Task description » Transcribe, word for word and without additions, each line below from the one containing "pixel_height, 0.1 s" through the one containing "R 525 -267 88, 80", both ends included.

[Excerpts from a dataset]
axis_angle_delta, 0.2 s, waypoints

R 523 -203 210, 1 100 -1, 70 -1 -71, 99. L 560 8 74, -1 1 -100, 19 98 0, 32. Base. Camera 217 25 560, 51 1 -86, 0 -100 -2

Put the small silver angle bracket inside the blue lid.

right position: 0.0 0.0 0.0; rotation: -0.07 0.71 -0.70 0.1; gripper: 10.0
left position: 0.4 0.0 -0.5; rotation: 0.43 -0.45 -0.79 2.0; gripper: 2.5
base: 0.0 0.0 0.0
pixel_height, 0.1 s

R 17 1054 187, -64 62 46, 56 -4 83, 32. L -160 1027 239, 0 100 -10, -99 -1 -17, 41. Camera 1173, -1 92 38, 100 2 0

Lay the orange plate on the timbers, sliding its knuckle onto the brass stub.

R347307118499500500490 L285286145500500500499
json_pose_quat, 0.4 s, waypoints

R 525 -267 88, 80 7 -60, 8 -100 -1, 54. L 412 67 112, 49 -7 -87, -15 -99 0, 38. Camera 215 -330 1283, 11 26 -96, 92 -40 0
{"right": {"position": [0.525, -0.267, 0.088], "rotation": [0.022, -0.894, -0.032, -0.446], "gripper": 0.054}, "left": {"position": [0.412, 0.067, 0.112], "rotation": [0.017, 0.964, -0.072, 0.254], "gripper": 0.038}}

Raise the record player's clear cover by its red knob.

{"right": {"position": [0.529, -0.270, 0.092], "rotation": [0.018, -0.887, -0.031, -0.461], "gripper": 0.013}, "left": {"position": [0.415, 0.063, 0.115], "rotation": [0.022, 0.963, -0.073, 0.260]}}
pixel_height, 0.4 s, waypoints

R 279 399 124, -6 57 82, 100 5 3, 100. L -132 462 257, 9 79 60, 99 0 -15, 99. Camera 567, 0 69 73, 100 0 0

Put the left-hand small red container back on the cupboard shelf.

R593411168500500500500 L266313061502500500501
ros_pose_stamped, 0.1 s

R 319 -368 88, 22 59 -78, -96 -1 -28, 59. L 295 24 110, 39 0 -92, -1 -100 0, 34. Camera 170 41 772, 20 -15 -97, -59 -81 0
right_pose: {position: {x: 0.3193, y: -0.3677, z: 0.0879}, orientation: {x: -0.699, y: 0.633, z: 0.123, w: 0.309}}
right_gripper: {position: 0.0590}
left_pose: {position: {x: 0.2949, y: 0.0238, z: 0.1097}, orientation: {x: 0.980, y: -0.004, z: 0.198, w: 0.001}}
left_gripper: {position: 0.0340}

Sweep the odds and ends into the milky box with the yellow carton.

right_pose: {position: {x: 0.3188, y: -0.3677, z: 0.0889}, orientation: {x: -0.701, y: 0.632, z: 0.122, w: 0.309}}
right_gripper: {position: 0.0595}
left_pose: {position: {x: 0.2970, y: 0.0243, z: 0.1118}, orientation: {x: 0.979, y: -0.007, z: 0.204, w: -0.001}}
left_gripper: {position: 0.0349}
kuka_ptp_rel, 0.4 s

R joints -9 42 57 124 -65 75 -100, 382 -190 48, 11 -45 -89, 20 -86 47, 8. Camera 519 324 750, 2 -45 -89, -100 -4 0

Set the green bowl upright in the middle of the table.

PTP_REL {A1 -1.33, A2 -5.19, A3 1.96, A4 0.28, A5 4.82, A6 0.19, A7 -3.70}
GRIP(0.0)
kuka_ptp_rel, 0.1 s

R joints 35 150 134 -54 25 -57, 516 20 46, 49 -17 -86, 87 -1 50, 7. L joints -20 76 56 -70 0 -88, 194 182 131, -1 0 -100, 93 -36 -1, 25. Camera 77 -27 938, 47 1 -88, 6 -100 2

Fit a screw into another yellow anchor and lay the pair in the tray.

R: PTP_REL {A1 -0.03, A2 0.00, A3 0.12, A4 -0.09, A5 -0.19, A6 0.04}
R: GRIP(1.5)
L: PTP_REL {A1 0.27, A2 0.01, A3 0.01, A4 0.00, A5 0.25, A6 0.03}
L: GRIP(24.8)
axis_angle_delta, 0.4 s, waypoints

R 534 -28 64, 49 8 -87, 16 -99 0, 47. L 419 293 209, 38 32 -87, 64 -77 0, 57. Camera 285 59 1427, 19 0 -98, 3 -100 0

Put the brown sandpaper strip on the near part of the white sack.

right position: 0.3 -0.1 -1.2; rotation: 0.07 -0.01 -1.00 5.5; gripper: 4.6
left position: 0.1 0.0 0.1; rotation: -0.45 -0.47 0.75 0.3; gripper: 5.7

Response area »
pixel_height, 0.1 s

R 17 1054 187, -64 62 46, 56 -4 83, 32. L -160 1027 239, 0 100 -10, -99 -1 -17, 41. Camera 1173, -1 92 38, 100 2 0

Lay the orange plate on the timbers, sliding its knuckle onto the brass stub.

R347307118499500500490 L285286145500500500499
json_pose_quat, 0.4 s, waypoints

R 525 -267 88, 80 7 -60, 8 -100 -1, 54. L 412 67 112, 49 -7 -87, -15 -99 0, 38. Camera 215 -330 1283, 11 26 -96, 92 -40 0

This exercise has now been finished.